Böhm, T.; Meurer, T.: Trajectory Planning and Tracking Control for the Temperature Distribution in a Deep Drawing Tool, Control Engineering Practice, 64, 127-139, 2017.

Use this link provided by the publisher to access the article without registration or sign-up (valid until June 24th, 2017).


The deep drawing process and the resulting product quality essentially rely on the temperature distribution inside the tool. For temperature manipulation and control a flatness-based design technique for thermal trajectory planning and feedforward control for a deep drawing tool is developed based on a distributed parameter system description. Heating cartridges, that are embedded into the tool structure, serve as actuators to insert energy into the system with the desire to transfer the spatial-temporal temperature distribution from an initial to a desired final stationary profile. To address the complex-shaped geometry of the tool a high-order finite element (FE) approximation is deduced and combined with model-order reduction techniques to determine a sufficiently low order system representation that is applicable for optimal actuator placement. For this, a mixed-integer optimization problem is formulated based on a particular reduced-order formulation of the controllability Gramian. The resulting actuator configuration is exploited for flatness-based trajectory planning by constructing a virtual output that differentially parametrizes any system state and input. This implies a particularly intuitive approach to solve the thermal trajectory planning problem. Convergence of the differential parametrization is analyzed in the continuous limit as the finite element approximation approaches the continuum model. Re-summation techniques are integrated into the design to enhance the domain of applicability of the approach. The feedforward control is combined with industry-standardized proportional-integral-derivative (PID) output error feedback control within the so-called two-degree-of-freedom (2DOF) control concept. Simulation and experimental results obtained for a fully equipped forming tool are presented and confirm the applicability of the proposed design technique and the tracking performance. In addition, the results of this paper present a first experimental validation of flatness-based trajectory planning for thermal systems with three-dimensional spatial domain.

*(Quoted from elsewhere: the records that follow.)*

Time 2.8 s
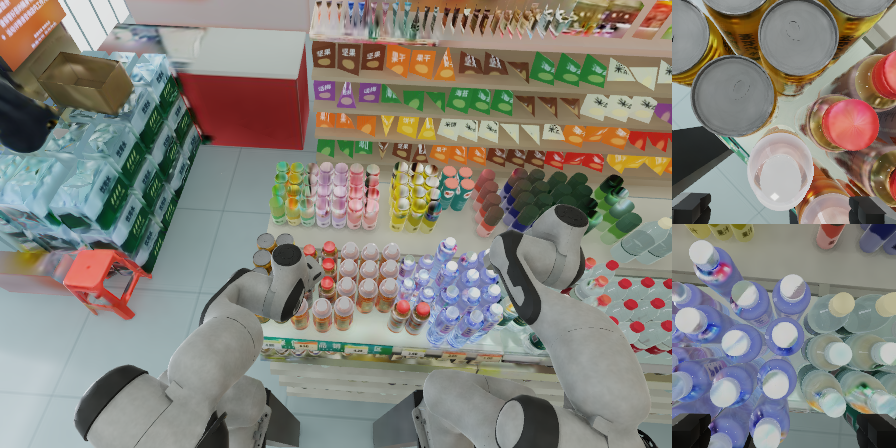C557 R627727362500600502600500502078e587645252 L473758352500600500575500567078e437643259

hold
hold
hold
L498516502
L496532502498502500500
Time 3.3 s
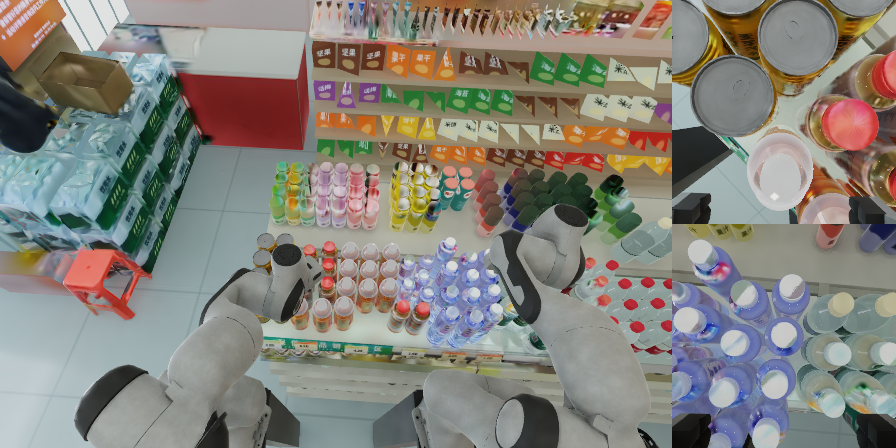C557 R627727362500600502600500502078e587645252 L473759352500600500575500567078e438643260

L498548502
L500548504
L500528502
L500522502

New DFG-ANR cooperation project has started

Mar 20, 2017

The project "Interconnected infinite-dimensional systems for heterogeneous media" (INFIDHEM) has started with a kick-off meeting in Lyon from March 1st to 2nd, 2017.  The project is devoted to the analysis and the control of partial differential equations and the technological application of the developed methods. This German-French research project is jointly funded by the Deutsche Forschungsgemeinschaft (DFG) and its French counterpart, L'Agence nationale de la recherche (ANR), for a period of three years with a volume of 1.4 Mio. EUR. 

Project partners are

  • Wuppertal University (Prof. Birgit Jacob)
  • Technical University Munich (Prof. Boris Lohmann)
  • Kiel University (Prof. Thomas Meurer)
  • École Nationale Supérieure de Mécanique Microtechniques (Prof. Yann Le Gorrec)
  • Université Claude Bernard Lyon 1 (Prof. Bernhard Maschke)
  • École Nationale Supérieure de l’Aéronautique et de l’Espace (Prof. Denis Matignon)


Thomas Meurer new chair of VDI/GMA Technical Committee 1.40

Sep 25, 2016

In September 2016 Prof. Meurer has been elected as new chair of the Technical Committee 1.40 'Theoretical Methods of Closed-loop Control Engineering' of the VDI Society Measurement and Automatic Control (GMA). 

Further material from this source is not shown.